The constitution makes clear the following: though regulars according to canon law are subject immediately to the Holy See, bishops are given jurisdiction over small communities. The constitution Romanos Pontifices makes a further concession exempting regulars as such, living in parochial residences in small numbers or even alone, almost entirely from the jurisdiction of the ordinary. "We hesitate not to declare", it states, "that regulars dwelling in their own monasteries, are exempt from the jurisdiction of the ordinary, except in cases expressly mentioned in law, and generally speaking in matters pertaining to the cure of souls and the administration of the sacraments." In parochial ministrations, then, regulars are subject in all things to episcopal supervision, visitation, jurisdiction, and correction. If engaged in parochial work, religious are obliged to assist at conferences of the clergy as well as at diocesan synods. "We declare," says the constitution, "that all rectors of missions are bound by their office to attend the conferences of the clergy; and moreover we ordain and command that vicars also and other religious enjoying ordinary missionary faculties, living in residences and small missions, do the same."

The Council of Trent prescribes that all having the cure of souls be present at diocesan synods. The constitution says in regard to this question: Let the Council of Trent be observed. Another point of controversy related to appeals from synodal decrees. Regulars are not denied this right. Their appeal from the ordinary's interpretation of synodal statutes in matters pertaining to common law has a devolutive effect only; in matters pertaining to regulars as such, owing to their exemption, an appeal begets a suspensive effect. The bishop's right to divide parishes, even though under the management of regulars, is maintained, providing the formalities prescribed in law be observed. The opinion of the rector of the mission to be divided must be sought; while a bishop is not free to divide a mission in charge of religious without consulting their superior. An appeal, devolutive in character, to the Holy See, should the case require it, is granted from the bishop's decision to divide a parish or mission. The ordinary is free to follow his own judgment in appointing rectors of new missions, even when formed from parishes in charge of regulars. The claim of regulars to preference in these appointments is thus denied. It is unlawful for religious to establish new monasteries, churches, colleges, or schools without the previous consent of the ordinary and of the Apostolic See. Similar permission is required to convert existing institutions to other purposes, except where such change, affecting merely the domestic arrangements or discipline of regulars themselves, is not contrary to the conditions of the foundation. The bishop may exercise the right of canonical visitation in regard to churches and parochial or elementary schools, though they be in charge of regulars. This right does not extend to cemeteries or institutions for the use of religious only; nor to colleges in which religious, according to their rule, devote themselves to the education of youth.

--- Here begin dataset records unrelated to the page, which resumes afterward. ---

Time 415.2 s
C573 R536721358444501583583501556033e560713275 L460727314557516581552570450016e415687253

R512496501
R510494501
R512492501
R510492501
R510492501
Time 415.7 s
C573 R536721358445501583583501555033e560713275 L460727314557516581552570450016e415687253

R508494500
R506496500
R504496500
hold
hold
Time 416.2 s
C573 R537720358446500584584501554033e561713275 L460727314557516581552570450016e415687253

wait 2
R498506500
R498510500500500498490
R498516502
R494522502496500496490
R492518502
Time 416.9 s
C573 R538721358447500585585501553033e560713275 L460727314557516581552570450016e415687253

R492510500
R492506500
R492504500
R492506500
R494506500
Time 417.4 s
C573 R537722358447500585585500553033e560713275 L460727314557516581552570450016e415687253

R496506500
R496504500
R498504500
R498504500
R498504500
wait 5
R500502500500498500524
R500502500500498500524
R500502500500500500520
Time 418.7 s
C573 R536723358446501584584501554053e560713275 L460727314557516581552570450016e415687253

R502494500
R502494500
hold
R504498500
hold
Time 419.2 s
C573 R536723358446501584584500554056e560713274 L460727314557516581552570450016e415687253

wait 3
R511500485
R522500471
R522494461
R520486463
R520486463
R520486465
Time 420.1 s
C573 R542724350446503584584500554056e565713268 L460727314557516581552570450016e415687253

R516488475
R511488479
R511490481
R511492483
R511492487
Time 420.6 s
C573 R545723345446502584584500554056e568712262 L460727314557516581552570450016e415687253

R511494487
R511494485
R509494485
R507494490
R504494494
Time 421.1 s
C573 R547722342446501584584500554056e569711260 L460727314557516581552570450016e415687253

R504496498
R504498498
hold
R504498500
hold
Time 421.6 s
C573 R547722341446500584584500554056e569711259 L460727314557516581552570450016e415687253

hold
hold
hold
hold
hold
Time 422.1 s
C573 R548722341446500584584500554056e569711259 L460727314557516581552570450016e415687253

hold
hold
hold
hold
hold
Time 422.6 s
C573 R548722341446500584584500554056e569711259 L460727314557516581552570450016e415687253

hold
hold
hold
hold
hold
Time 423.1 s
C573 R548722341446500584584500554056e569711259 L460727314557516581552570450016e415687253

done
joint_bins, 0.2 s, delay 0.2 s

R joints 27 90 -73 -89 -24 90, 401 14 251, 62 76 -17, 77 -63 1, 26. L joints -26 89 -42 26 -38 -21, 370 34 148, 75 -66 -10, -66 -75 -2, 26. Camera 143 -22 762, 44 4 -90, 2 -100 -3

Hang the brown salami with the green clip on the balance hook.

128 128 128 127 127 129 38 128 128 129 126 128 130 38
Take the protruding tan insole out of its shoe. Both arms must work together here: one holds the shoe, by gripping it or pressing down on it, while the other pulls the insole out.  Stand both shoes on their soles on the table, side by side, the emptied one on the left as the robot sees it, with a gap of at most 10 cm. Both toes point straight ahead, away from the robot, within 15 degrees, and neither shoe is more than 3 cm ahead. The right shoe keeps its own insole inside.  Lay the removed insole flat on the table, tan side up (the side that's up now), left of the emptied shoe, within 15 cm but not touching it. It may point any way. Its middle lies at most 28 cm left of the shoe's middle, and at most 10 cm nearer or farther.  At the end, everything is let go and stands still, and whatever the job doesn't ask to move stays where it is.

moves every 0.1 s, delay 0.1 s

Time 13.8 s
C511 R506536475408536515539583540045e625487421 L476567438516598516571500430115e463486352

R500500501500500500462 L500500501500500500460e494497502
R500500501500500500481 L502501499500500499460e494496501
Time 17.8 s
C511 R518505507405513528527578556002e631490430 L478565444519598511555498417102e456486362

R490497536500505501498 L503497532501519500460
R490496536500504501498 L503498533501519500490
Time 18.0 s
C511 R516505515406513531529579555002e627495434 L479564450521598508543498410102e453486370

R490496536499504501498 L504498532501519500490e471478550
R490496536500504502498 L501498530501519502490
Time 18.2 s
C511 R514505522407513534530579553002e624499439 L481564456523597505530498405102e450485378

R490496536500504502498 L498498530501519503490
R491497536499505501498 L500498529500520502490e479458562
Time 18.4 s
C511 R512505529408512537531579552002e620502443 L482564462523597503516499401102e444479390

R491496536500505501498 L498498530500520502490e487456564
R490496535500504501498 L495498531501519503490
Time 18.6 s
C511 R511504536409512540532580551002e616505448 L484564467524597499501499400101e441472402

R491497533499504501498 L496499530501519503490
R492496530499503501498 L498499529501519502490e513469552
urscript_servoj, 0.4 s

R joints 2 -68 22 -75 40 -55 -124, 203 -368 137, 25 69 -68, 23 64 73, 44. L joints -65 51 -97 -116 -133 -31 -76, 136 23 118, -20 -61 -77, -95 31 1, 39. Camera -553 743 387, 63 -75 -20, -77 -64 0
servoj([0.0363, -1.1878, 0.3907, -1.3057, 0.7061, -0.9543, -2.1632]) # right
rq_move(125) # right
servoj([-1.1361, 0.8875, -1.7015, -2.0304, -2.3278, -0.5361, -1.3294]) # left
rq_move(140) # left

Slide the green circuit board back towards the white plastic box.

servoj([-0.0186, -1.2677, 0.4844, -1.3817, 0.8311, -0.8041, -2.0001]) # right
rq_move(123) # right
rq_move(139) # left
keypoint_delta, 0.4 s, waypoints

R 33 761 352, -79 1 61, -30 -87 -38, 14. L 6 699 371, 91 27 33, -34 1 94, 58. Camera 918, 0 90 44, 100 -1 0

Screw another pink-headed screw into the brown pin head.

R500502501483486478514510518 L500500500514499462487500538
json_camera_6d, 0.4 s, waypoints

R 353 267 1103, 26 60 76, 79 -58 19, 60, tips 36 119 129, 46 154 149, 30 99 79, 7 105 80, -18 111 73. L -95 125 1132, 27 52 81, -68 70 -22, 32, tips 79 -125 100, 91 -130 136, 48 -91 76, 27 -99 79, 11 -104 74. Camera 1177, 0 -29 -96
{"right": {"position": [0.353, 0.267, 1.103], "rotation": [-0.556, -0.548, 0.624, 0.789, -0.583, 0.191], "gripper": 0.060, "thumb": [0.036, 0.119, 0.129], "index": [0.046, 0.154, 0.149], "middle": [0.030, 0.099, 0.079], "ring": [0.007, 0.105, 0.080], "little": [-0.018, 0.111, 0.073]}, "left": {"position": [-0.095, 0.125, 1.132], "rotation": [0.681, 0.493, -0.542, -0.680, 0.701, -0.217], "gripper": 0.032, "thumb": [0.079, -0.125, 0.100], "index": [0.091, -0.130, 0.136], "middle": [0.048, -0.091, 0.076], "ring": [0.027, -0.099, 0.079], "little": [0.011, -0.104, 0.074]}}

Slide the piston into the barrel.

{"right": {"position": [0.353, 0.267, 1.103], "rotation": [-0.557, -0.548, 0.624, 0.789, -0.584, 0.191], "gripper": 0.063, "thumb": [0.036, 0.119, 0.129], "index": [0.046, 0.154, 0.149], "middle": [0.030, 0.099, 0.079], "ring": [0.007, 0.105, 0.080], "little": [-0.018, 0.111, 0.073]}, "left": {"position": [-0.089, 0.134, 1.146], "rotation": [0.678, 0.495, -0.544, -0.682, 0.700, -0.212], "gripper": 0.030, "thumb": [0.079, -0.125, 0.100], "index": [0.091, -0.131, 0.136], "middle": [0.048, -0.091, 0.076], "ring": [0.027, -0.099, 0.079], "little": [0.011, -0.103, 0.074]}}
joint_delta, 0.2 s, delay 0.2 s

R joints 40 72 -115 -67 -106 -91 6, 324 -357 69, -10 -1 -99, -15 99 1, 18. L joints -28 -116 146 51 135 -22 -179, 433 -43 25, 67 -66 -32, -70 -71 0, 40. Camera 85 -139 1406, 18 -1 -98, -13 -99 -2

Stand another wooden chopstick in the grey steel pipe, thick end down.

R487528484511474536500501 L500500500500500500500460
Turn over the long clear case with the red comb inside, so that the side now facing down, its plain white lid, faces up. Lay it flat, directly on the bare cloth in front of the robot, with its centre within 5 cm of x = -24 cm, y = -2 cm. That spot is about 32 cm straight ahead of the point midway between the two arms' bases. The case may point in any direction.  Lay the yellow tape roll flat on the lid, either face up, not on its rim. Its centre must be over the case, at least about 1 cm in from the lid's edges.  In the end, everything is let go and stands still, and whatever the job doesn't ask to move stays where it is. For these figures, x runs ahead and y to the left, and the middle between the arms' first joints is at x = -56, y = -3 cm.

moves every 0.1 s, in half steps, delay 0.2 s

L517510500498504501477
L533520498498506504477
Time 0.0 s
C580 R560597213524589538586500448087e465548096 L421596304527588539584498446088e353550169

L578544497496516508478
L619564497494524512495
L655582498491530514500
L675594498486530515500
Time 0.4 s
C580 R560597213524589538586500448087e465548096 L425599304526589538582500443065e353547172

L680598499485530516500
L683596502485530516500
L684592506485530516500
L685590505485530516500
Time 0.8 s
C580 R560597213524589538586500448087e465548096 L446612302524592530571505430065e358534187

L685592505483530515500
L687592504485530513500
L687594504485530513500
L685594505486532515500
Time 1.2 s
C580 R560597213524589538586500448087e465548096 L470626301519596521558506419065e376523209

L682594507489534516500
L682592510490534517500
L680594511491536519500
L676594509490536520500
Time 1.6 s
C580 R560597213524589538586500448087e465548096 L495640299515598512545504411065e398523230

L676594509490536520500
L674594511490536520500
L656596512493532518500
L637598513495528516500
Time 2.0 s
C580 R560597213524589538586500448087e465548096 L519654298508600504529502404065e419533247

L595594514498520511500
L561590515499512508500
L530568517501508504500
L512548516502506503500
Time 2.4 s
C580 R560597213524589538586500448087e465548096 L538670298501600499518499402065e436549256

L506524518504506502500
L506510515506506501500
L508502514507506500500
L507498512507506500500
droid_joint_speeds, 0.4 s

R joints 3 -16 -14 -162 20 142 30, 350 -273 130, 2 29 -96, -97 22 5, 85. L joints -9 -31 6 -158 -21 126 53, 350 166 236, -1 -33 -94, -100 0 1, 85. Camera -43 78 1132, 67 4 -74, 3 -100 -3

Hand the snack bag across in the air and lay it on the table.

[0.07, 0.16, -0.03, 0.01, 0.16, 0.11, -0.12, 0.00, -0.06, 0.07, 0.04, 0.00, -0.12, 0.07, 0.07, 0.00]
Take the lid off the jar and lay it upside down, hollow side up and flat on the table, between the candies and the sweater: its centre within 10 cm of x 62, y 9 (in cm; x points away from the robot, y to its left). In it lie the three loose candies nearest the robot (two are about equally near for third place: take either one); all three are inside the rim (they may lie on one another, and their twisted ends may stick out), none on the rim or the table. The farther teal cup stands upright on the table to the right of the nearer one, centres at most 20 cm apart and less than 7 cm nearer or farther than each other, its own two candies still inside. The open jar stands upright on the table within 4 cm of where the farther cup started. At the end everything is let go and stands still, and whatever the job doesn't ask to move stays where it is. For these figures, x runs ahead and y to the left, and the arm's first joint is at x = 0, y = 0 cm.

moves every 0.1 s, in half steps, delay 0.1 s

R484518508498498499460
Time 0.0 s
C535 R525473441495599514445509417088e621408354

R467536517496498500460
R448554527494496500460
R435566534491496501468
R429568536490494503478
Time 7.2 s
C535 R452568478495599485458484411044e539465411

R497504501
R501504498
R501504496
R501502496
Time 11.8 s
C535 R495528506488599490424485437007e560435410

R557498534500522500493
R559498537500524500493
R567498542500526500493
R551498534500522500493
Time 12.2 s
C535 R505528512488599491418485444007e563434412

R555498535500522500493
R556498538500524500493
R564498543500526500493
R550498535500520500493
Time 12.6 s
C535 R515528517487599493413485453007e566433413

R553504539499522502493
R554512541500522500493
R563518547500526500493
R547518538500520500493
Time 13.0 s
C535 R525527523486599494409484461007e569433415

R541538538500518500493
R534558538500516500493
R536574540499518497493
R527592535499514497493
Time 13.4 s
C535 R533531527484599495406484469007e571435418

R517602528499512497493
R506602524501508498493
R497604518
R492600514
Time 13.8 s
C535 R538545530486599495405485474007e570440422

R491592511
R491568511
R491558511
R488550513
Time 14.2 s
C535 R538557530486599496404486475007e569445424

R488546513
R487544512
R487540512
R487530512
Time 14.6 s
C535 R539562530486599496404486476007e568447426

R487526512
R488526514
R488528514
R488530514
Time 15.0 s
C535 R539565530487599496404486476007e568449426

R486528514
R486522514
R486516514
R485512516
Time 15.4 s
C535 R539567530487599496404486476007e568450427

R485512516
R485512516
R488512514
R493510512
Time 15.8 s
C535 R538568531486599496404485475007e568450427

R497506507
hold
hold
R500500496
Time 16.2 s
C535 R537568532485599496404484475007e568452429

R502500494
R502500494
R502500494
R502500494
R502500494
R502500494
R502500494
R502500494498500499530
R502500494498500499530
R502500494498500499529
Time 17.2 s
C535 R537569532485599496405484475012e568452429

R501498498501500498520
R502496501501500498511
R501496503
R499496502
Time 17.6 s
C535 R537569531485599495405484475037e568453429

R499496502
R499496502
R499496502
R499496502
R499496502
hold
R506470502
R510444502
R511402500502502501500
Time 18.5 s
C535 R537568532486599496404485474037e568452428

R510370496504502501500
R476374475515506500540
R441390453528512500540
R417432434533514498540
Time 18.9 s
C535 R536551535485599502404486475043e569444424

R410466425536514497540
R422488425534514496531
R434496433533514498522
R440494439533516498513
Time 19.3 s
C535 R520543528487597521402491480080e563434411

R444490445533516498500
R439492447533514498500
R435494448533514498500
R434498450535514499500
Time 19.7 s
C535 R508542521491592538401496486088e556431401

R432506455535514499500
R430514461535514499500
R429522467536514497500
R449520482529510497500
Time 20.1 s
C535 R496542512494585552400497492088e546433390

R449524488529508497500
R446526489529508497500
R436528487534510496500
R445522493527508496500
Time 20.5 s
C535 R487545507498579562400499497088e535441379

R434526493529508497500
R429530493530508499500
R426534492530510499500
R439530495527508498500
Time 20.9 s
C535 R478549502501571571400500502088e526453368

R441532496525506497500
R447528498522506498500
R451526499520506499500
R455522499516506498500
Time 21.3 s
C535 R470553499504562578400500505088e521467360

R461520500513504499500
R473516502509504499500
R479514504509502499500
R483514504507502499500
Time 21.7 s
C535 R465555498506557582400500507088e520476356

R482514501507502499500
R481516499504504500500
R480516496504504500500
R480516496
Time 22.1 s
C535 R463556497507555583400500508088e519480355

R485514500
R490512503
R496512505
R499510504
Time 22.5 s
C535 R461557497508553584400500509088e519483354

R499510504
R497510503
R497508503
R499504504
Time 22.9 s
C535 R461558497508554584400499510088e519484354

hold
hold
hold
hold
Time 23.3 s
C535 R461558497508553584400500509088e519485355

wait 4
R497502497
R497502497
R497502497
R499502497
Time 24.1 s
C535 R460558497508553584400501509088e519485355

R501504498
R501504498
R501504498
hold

The temporal affairs of a parish or mission are determined by a decree of Propaganda, published 19 April 1969. All goods given to parishes or missions must be accounted for according to diocesan statutes; not, however, donations made to regulars for themselves. It is the duty of the ordinary to see that parochial goods are devoted to the purposes designated by the donors. Inventories (Propaganda, 10 May 1867) will distinguish parochial belongings from those of regulars. These regulations of former decrees are embodied in Romanos Pontifices.